Cancer cells preferentially lose small chromosomes.

Pascal H G Duijf1, Nikolaus Schultz, Robert Benezra.   

Abstract

Genetic and genomic aberrations are the primary cause of cancer. Chromosome missegregation leads to aneuploidy and provides cancer cells with a mechanism to lose tumor suppressor loci and gain extra copies of oncogenes. Using cytogenetic and array-based comparative genomic hybridization data, we analyzed numerical chromosome aneuploidy in 43,205 human tumors and found that 68% of solid tumors are aneuploid. In solid tumors, almost all chromosomes are more frequently lost than gained with chromosomes 7, 12 and 20 being the only exceptions with more frequent gains. Strikingly, small chromosomes are lost more readily than large ones, but no such inverse size correlation is observed with chromosome gains. Because of increasing levels of proteotoxic stress, chromosome gains have been shown to slow cell proliferation in a manner proportional to the number of extra gene copies gained. However, we find that the extra chromosome in trisomic tumors does not preferentially have a low gene copy number, suggesting that a proteotoxicity-mediated proliferation barrier is not sustained during tumor progression.
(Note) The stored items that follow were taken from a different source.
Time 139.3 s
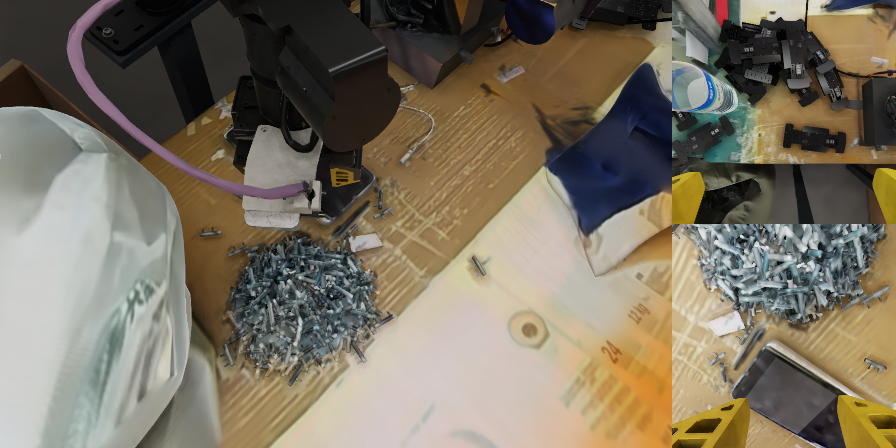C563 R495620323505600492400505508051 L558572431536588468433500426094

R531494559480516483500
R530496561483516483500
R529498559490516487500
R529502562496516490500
Paradoxically, despite a bias toward chromosome loss, gains of chromosomes are a poor prognostic marker in ovarian adenocarcinomas. In addition, we find that solid and non-solid cancers have markedly distinct whole-chromosome aneuploidy signatures, which may underlie their fundamentally different etiologies. Finally, preferential chromosome loss is observed in both early and late stages of astrocytoma. Our results open up new avenues of enquiry into the role and nature of whole-chromosome aneuploidy in human tumors and will redirect modeling and genetic targeting efforts in patients.
Copyright © 2012 UICC.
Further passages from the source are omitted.